Conditions for Ending the War
Asked what it would take for Russia to agree to peace, Peskov tied the answer to what he described as a need for a “buffer zone” along Russia’s border with Ukraine, one that he said would expand in proportion to further Ukrainian strikes on Russian territory. He said Ukrainian President Volodymyr Zelensky could end the war by withdrawing troops from Donbas and formally acknowledging Russian control over the regions Moscow claims, stating that “the next day the war will be over” if that decision were made. He also questioned Zelensky’s legitimacy as Ukraine’s president, a claim Ukrainian officials and Western governments have rejected, noting that Ukraine’s constitution suspends elections during martial law, which has been in effect since Russia’s 2022 invasion.

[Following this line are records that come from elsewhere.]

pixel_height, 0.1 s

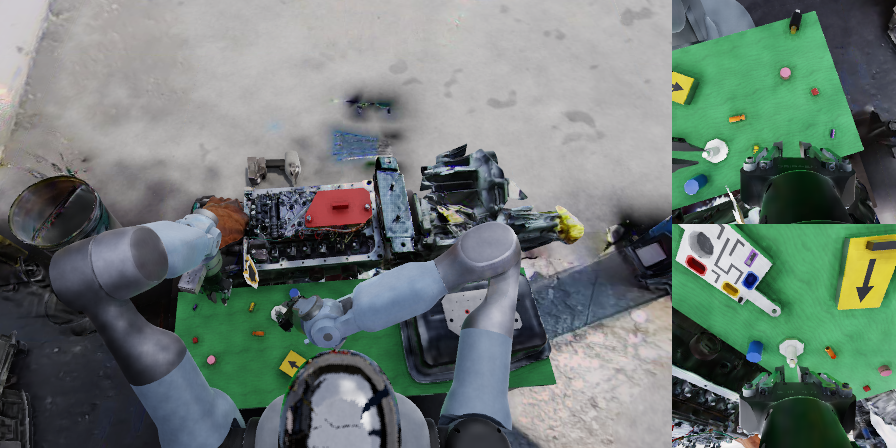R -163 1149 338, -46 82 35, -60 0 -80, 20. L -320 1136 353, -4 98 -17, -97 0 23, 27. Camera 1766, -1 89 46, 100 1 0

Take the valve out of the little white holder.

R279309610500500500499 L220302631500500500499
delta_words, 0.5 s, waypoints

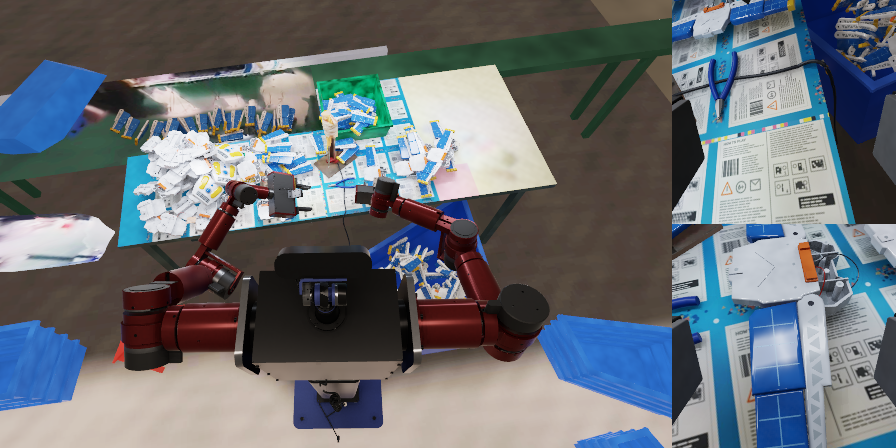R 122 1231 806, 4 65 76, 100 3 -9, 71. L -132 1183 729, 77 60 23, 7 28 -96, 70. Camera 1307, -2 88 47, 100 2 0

Peskov’s Message to Europe
Toward the end of the interview, Peskov was asked to summarize his message to European audiences directly. He offered what he called four points: that Russia is not a source of danger to Europe, that Europe needs to listen to Russia’s concerns, that ignoring those concerns will create problems, and that Europe should renew dialogue with Russia “as soon as possible,” describing Moscow as “open,” “flexible,” and “ready.” He contrasted the current generation of European leaders unfavorably with Trump, whom he described as someone who “prefers to solve problems and to solve problems by talking,” a trait he said aligns with Russia’s own approach even when the two sides disagree.
Independent Verification and Context
Die Weltwoche, the Swiss outlet that conducted the interview, published it on July 7, 2026. Russian state news agency TASS separately reported on the interview’s contents the same day, framing Peskov’s remarks around Europe’s “worst mistake,” the Konstantinovka claim, and the nuclear escalation comments as the central takeaways, which aligns with the sections of the interview Peskov himself appeared to emphasize. None of Peskov’s claims regarding the 2022 Istanbul negotiations, the battlefield situation in Donbas, or Zelensky’s legitimacy have been independently verified by Western governments, and Ukrainian officials have consistently disputed the Kremlin’s characterization of the war’s origins and the status of Russian-occupied territory. Russia’s formal nuclear doctrine, updated in 2024, sets out conditions for nuclear use tied to threats against the sovereignty and territorial integrity of Russia and its ally Belarus, a broader formulation than the strictly existential threshold Peskov described in the interview.
What Comes Next
Peskov’s comments arrive against the backdrop of intensifying drone warfare reaching deep into Russian territory, continued Russian advances in eastern Ukraine, and a NATO summit in Ankara where European governments have been discussing further increases to defense spending and joint arms production with the United States. Whether Peskov’s remarks reflect an actual shift in Russian nuclear posture or a restatement of long-standing doctrine delivered for a European audience remains a matter of interpretation. What is clear from the interview itself is that the Kremlin is continuing to frame nuclear use as a response reserved strictly for threats to the Russian state’s existence, while simultaneously describing the war in Ukraine, and the broader confrontation with Europe, in increasingly expansive terms.